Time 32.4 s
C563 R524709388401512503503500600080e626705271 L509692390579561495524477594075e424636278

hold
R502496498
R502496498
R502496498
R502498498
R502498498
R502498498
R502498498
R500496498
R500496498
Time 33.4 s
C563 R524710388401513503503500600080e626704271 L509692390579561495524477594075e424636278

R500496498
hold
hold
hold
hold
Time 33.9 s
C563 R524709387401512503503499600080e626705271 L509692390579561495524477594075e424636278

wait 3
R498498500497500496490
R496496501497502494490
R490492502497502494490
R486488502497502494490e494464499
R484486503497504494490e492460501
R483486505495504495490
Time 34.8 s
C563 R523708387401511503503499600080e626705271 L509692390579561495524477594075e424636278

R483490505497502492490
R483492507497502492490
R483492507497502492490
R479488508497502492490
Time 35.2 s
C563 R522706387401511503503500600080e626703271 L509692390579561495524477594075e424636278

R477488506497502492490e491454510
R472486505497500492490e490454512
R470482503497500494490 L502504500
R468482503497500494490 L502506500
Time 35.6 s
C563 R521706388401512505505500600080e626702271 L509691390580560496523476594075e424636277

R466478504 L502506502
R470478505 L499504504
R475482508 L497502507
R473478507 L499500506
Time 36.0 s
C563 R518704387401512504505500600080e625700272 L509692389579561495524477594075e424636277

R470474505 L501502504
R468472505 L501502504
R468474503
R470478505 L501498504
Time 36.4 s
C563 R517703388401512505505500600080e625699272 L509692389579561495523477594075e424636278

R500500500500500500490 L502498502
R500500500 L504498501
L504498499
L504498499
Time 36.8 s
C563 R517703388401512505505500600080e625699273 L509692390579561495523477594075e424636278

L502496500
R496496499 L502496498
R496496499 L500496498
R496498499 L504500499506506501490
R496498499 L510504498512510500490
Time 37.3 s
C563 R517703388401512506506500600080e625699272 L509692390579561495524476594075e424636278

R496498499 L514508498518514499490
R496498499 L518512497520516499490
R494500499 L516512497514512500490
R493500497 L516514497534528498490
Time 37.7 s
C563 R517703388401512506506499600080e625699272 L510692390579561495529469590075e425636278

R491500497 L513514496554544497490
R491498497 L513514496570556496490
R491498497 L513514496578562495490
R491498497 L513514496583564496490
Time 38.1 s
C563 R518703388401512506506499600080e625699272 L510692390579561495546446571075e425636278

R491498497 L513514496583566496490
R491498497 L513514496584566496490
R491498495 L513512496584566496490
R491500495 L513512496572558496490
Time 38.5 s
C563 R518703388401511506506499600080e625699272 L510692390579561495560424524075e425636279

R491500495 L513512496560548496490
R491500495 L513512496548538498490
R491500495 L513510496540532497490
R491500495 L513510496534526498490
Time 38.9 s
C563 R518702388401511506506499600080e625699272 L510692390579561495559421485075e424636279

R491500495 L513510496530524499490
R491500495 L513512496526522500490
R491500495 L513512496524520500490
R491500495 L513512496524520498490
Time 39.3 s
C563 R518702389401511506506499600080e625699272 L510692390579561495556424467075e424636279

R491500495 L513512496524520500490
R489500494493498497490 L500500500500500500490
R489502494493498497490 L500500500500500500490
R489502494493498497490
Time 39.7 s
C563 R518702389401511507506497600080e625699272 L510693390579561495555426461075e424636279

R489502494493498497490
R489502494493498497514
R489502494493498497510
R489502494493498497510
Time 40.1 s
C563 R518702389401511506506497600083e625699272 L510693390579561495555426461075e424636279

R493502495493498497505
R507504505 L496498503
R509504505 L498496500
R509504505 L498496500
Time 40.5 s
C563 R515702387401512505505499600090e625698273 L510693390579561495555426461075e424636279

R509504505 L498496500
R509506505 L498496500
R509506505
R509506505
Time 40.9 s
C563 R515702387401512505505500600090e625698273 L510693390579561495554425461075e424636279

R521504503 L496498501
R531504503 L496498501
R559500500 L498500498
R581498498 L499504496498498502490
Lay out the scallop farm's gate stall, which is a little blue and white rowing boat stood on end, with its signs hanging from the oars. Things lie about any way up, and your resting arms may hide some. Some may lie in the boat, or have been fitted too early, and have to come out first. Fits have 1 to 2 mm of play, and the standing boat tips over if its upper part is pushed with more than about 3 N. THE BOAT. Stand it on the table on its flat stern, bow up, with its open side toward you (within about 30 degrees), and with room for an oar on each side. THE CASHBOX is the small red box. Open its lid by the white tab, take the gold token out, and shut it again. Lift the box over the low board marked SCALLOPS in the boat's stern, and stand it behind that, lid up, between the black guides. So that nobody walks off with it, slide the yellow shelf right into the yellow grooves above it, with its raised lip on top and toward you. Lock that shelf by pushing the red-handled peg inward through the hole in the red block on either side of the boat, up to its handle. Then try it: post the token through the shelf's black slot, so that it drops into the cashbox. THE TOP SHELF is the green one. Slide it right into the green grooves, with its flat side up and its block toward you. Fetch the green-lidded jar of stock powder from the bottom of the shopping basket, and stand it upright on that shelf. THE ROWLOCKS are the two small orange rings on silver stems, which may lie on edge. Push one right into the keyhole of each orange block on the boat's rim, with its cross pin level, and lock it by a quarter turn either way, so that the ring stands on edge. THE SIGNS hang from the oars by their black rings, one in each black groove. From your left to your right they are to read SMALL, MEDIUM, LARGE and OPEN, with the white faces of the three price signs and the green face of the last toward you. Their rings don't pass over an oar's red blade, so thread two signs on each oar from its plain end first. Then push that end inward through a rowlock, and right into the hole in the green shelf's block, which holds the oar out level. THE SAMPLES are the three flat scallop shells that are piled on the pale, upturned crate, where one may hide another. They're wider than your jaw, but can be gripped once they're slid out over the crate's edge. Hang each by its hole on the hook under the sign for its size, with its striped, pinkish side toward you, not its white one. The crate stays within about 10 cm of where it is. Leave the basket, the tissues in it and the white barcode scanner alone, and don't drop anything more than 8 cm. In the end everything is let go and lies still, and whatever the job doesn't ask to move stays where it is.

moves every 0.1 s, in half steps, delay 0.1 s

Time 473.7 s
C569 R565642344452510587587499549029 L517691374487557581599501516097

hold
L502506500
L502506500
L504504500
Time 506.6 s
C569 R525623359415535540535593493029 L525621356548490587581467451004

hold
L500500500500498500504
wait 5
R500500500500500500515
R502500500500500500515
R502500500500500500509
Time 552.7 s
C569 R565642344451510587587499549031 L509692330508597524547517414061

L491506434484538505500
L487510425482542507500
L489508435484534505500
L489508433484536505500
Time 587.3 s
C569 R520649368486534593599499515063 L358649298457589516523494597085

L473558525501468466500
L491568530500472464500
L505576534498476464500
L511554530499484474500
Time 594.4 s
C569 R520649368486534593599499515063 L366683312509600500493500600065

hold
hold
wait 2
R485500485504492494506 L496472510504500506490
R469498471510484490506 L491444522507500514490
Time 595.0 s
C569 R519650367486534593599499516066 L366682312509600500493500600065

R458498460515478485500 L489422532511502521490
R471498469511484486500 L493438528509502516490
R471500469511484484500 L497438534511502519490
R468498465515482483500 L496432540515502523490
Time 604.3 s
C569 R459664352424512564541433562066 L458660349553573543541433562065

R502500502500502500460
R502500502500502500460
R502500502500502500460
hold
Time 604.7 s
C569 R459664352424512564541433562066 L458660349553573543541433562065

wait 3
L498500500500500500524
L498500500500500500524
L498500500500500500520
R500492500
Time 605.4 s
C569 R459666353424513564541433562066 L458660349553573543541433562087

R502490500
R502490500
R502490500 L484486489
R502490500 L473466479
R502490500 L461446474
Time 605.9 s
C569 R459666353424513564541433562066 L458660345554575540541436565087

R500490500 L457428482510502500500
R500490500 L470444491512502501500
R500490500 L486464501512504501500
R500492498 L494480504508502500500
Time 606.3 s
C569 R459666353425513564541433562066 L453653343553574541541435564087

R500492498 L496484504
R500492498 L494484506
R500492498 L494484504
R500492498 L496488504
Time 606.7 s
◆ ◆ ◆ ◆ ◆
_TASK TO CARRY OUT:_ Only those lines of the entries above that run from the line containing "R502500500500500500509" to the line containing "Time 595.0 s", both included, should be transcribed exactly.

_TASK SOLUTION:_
R502500500500500500509
Time 552.7 s
C569 R565642344451510587587499549031 L509692330508597524547517414061

L491506434484538505500
L487510425482542507500
L489508435484534505500
L489508433484536505500
Time 587.3 s
C569 R520649368486534593599499515063 L358649298457589516523494597085

L473558525501468466500
L491568530500472464500
L505576534498476464500
L511554530499484474500
Time 594.4 s
C569 R520649368486534593599499515063 L366683312509600500493500600065

hold
hold
wait 2
R485500485504492494506 L496472510504500506490
R469498471510484490506 L491444522507500514490
Time 595.0 s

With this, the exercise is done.